21st of August 2009 Author: Glo Wood
Waiting for the other shoe to drop - will Ladbrokes follow suit?
Recent speculation that William Hill plc would move its online operations to Gibraltar to better compete in a kinder tax climate were confirmed today (Tuesday) in a statement from the company.
The announcement was widely predicted in the UK, and industry observers are now waiting for the other shoe to drop - will rival group Ladbrokes follow suit? Ladbrokes has intimated that if Will Hill moves it may be forced to reconsider its own situation. Both groups have pointed to the difficulties of remaining competitive online when they carry a 15 percent UK tax burden and a 10 percent racing levy versus the 1.5 percent tax regime enjoyed by offshore based competitors.

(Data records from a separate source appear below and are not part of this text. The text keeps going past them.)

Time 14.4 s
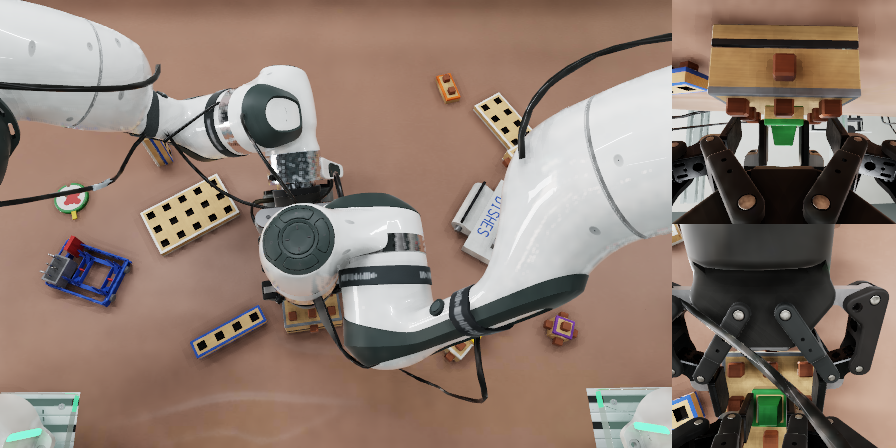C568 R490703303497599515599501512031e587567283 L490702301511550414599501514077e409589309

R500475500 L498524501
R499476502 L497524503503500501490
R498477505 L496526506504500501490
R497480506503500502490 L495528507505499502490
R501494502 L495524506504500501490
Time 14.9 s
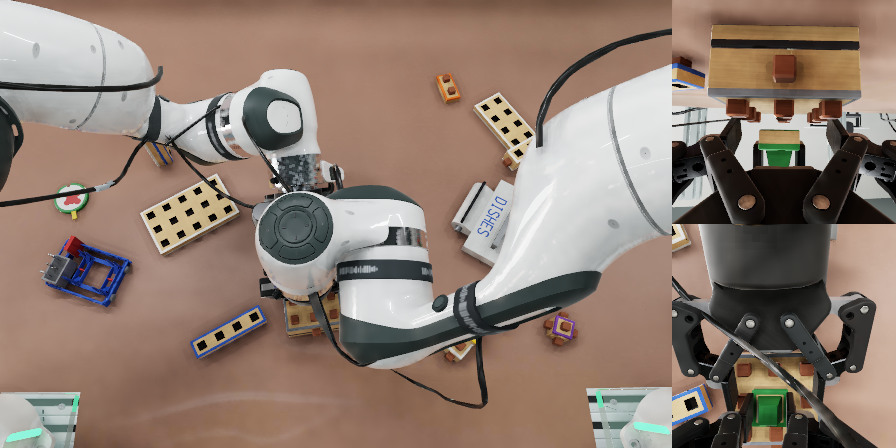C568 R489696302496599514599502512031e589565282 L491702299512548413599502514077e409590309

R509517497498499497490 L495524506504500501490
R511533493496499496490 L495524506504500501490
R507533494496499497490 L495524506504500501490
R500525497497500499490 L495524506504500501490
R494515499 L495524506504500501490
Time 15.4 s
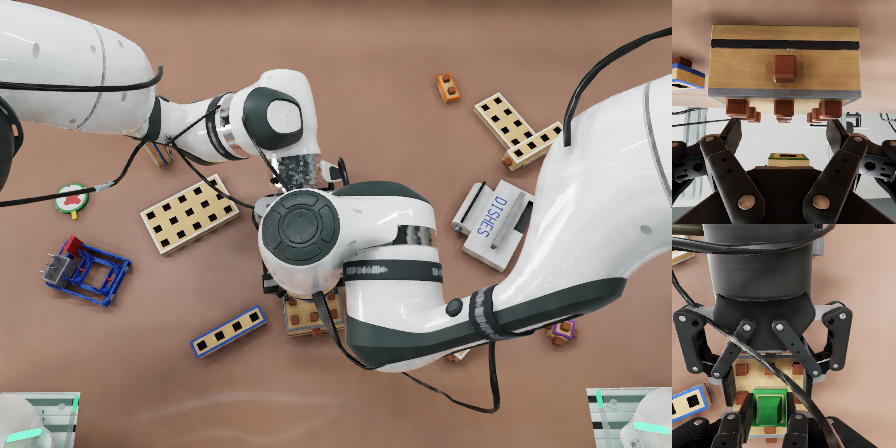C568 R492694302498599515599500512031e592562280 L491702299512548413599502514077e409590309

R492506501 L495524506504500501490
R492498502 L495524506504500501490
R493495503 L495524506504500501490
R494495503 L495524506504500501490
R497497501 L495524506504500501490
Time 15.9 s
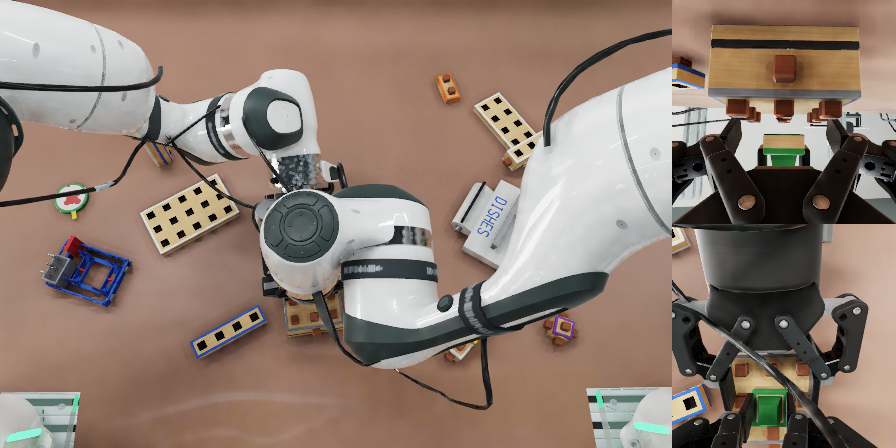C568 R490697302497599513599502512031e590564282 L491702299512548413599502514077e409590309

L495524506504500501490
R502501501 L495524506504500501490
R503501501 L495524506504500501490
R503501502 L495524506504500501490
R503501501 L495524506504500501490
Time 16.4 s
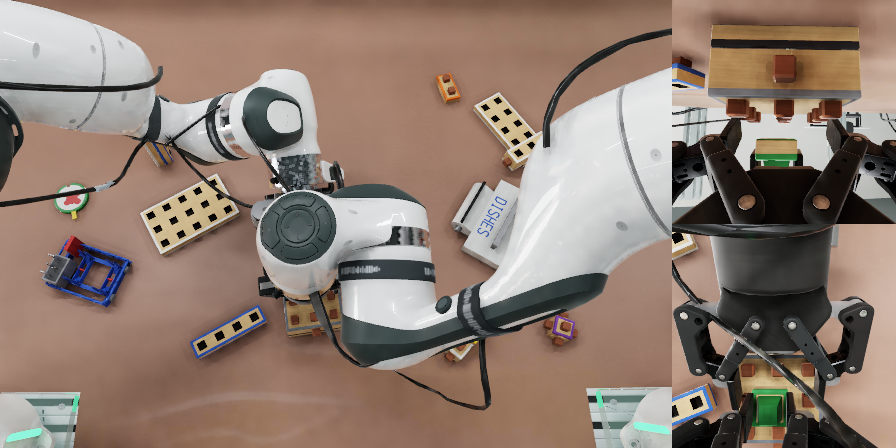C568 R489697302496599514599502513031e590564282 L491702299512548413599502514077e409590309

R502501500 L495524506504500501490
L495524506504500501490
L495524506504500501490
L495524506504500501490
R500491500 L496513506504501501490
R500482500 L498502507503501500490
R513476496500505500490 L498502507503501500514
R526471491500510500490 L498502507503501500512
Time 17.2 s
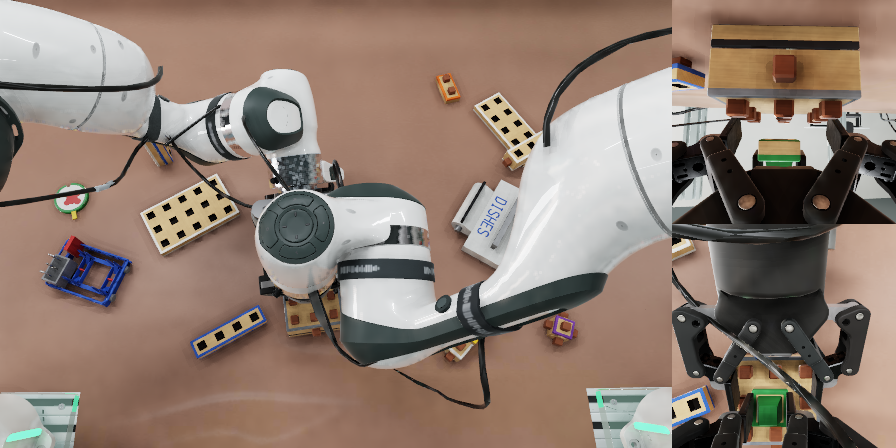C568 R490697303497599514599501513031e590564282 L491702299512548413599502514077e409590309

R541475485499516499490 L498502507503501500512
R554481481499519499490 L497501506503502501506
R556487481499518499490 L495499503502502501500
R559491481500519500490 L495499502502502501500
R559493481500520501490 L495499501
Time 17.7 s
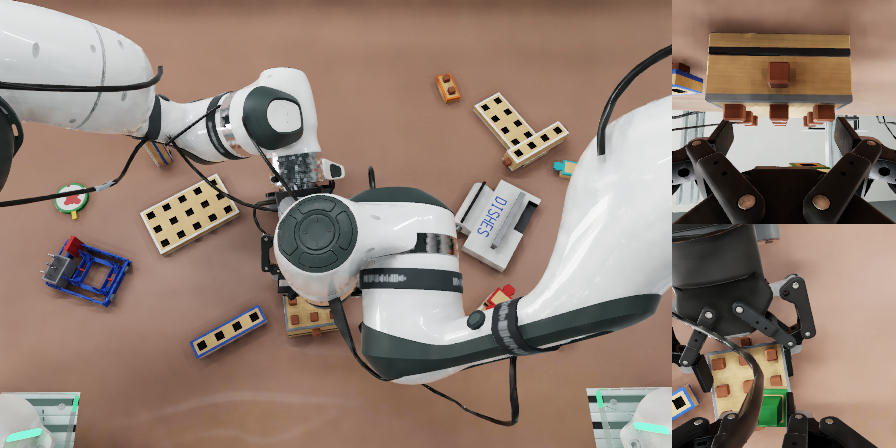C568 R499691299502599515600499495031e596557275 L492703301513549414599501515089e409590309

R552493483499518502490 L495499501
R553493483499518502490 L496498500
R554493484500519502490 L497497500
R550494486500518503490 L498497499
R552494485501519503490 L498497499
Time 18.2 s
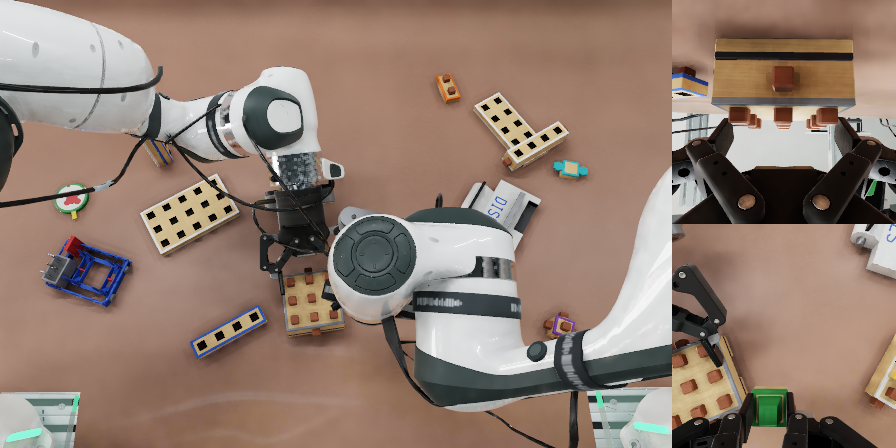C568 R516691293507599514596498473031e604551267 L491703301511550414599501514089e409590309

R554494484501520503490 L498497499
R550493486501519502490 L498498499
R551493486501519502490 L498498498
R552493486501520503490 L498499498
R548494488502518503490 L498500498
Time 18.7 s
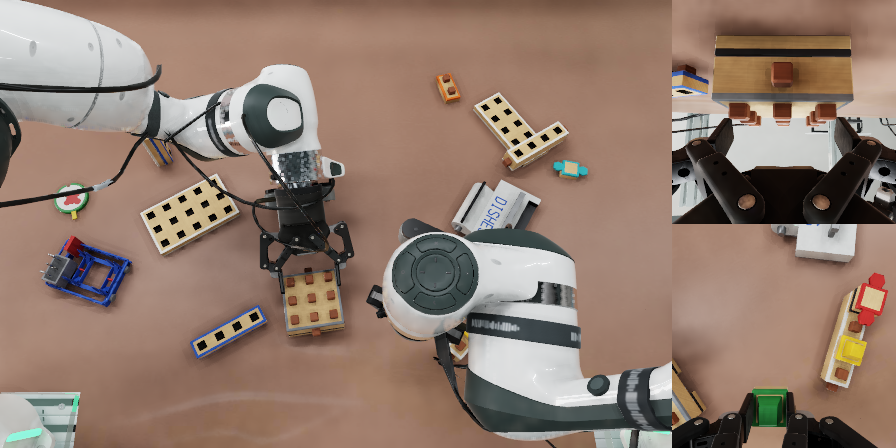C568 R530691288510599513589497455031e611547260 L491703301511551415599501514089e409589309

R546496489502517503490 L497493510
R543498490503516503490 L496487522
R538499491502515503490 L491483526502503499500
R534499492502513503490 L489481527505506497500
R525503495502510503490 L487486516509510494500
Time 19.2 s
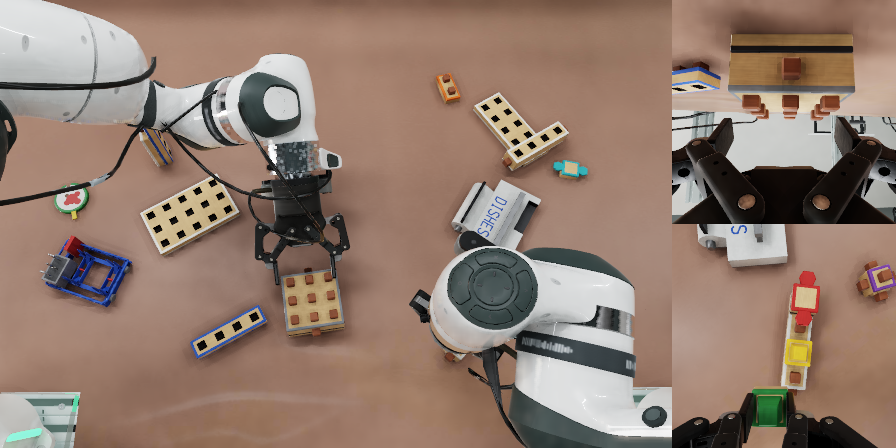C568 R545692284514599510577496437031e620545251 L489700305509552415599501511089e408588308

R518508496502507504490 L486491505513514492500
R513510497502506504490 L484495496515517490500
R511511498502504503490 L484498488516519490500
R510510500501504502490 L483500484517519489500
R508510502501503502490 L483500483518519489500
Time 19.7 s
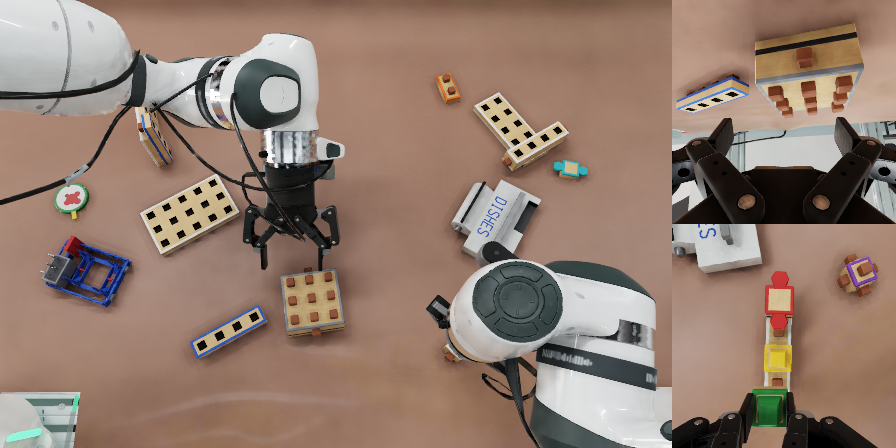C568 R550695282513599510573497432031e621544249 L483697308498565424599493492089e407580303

William Hill recently confirmed plans for a GBP 350 million rights issue as part of a GBP 1.2 billion refinancing, and revealed that it was relocating 90 jobs in its sportsbook operation overseas, mainly to Gibraltar - a move widely interpreted as an advance warning on today's announcement. The company has also negotiated a new GBP 588.5 million debt facility.
The statement from William Hill plc confirmed that its online betting and gaming business, William Hill Online, will be moving its online betting service, sportsbook, and online fixed-odds games from the UK to Gibraltar. Thereafter, the sportsbook and games activities will be operating under a Gibraltar licence.
The transfer of the sportsbook and fixed-odds games is part of the ongoing integration of William Hill Online, which was created in December 2008 through the combination of William Hill’s existing interactive business with assets acquired from Playtech Limited .
Gibraltar is a leading centre for online betting and gaming companies, offering access to skilled employees, an established regulatory environment and a competitive tax regime. William Hill Online’s headquarters and core gaming operations are already based in Gibraltar. Approximately 75 employees have already relocated from William Hill’s UK operations to join William Hill Online in Gibraltar.
"As a result of the move, William Hill Online will benefit from cost savings already being achieved by other offshore operators, which have previously put it at a commercial disadvantage," the statement announced.
"William Hill continues to have a substantial presence in the UK and Ireland, including 2 300 licensed betting offices and around 16 000 employees. It paid almost GBP 300 million in UK taxes and levies in 2008.
Ralph Topping, Chief Executive of William Hill, commented: “We are ambitious for William Hill Online to be a successful online betting and gaming business on the international stage. Having acquired European-focused websites, global marketing and multi-lingual customer services capabilities, this is the logical next step in our development of this business. William Hill Online has an increasingly international customer base and this move will ensure we are well positioned to compete on an international stage.”
In a seperate statement, the group released half-yearly results to the end of June 2009 for its online activities that included a 58 percent increase in net revenue to GBP100 million (H1 2008: GBP63 million. Online operating profit rose 13 percent to GBP 31.4 million (2008: GBP27.7 million). Telephone betting revenues were disappointing, falling 18 percent to GBP18.6 million, while operating profit dropped 73 percent to GBP 1.2 million.
Online net gaming revenues grew 88 percent during H1 as casino and bingo/skill gaming performed strongly with net revenues up 21 percent (casino) and 50 percent (bingo and skill gaming).
Despite earlier rumours of integration hiccoughs, the group seems satisfied that the newly formed William Hill Online is performing well, with new accounts and unique active accounts up 30 percent and 29 percent respectively.
Sportsbook revenue was down 1% due to poor betting results but new accounts were up 9 percent and unique active accounts up 7 percent. Poker revenues also disappointed, dropping 15 percent following the migration of the player base in March. However, management remains confident that the higher liquidity on the iPoker network will remedy the situation, and William Hill Online be adding sterling and Euro-based tables to the existing US dollar-denominated offering.
Live betting is assuming growing importance in the online activities and will constitute a core element in the company’s sports offering in 2009-2010, building on the 18 percent quarter on quarter rise in net revenue growth achieved in the current year.
In a wider group sense, revenues for the group’s retail division declined by one percent to GBP 393.2 million (H1 2008: GBP 398.2 million) and operating profit fell 10 percent to GBP 111.5 million. Total group revenues rose 5 percent to GBP 515.5 million (H1 2008: GBP488.8 million).